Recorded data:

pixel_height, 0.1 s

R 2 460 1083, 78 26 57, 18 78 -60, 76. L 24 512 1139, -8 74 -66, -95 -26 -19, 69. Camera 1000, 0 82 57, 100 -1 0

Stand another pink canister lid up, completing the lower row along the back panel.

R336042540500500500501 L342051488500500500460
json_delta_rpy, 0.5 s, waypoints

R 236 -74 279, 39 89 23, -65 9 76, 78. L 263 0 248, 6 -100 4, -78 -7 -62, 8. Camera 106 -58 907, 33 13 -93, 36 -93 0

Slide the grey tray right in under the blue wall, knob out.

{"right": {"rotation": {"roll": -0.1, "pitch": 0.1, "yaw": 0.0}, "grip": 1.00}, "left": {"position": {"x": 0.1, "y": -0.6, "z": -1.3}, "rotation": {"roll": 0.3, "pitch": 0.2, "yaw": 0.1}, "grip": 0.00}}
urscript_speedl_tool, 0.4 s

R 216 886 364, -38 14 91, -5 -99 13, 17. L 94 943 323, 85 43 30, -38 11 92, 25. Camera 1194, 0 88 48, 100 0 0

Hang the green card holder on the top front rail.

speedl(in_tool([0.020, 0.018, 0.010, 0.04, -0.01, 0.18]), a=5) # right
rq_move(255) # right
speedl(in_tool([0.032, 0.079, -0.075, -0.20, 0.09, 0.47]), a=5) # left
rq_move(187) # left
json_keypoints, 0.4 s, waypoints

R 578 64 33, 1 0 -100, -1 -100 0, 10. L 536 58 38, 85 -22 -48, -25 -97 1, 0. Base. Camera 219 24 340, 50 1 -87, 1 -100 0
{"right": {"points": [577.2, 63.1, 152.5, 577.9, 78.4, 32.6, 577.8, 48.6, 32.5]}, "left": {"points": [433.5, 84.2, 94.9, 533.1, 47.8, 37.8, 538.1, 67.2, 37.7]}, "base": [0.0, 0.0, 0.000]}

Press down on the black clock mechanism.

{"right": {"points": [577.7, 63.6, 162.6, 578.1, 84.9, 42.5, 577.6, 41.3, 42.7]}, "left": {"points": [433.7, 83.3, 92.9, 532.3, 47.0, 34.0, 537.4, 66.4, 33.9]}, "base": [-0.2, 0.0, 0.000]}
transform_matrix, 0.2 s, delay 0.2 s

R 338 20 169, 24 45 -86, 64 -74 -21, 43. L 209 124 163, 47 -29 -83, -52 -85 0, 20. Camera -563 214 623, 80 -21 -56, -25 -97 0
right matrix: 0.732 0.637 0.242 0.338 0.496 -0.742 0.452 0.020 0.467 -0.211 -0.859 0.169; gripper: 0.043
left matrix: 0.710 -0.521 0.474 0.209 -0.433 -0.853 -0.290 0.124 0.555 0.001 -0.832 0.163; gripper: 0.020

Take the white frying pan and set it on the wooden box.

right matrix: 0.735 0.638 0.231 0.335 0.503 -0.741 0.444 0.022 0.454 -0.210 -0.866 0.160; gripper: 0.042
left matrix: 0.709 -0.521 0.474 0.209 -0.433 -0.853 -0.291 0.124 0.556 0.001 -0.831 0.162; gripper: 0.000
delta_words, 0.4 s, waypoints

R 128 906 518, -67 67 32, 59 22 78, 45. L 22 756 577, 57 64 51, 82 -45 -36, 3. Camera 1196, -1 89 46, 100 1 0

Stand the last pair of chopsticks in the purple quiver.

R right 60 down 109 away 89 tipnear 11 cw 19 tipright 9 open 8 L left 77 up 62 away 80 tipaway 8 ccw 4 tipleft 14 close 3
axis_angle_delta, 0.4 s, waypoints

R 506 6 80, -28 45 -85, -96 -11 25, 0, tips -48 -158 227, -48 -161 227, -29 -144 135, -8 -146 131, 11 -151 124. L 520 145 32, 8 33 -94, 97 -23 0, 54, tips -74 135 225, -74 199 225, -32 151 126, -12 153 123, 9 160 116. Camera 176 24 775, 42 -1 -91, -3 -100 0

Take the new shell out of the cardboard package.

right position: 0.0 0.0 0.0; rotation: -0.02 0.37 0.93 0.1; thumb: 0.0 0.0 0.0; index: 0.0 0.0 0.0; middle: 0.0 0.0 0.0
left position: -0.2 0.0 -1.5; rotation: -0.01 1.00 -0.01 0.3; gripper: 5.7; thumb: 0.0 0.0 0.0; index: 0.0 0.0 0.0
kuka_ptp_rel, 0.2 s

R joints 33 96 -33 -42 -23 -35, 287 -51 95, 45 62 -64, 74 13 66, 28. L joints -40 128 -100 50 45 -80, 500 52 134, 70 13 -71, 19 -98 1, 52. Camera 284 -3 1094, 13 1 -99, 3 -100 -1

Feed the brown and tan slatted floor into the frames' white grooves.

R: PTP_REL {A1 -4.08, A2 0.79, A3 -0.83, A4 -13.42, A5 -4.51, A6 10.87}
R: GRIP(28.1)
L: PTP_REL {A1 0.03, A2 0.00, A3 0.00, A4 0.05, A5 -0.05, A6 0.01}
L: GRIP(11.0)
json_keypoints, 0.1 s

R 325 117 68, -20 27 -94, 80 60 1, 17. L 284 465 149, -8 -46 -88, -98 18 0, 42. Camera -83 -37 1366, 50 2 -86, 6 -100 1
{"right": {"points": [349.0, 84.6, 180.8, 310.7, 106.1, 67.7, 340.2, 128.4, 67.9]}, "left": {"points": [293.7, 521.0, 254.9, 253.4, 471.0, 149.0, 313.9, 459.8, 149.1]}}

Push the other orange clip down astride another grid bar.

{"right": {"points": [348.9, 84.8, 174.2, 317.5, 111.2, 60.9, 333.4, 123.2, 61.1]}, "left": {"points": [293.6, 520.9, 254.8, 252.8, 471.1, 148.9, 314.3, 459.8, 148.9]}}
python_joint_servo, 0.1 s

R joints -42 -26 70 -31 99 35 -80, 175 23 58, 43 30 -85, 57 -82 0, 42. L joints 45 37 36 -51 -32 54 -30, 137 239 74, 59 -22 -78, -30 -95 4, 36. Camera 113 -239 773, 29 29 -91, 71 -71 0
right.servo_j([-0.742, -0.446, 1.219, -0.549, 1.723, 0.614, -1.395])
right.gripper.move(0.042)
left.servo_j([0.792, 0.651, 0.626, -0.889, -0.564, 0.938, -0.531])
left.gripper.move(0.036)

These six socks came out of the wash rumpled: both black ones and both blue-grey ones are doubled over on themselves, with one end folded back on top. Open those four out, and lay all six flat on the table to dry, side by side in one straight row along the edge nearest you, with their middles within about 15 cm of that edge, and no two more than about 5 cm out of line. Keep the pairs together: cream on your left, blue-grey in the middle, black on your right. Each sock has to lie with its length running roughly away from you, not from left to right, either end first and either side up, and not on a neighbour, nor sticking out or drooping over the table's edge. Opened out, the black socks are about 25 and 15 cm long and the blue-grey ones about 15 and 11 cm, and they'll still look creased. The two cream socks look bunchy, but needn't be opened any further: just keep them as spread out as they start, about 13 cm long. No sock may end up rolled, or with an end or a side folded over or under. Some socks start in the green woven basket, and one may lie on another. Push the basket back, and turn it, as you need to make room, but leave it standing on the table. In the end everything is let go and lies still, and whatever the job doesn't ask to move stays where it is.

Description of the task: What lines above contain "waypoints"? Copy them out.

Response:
json_delta_rpy, 0.5 s, waypoints
json_keypoints, 0.4 s, waypoints
delta_words, 0.4 s, waypoints
axis_angle_delta, 0.4 s, waypoints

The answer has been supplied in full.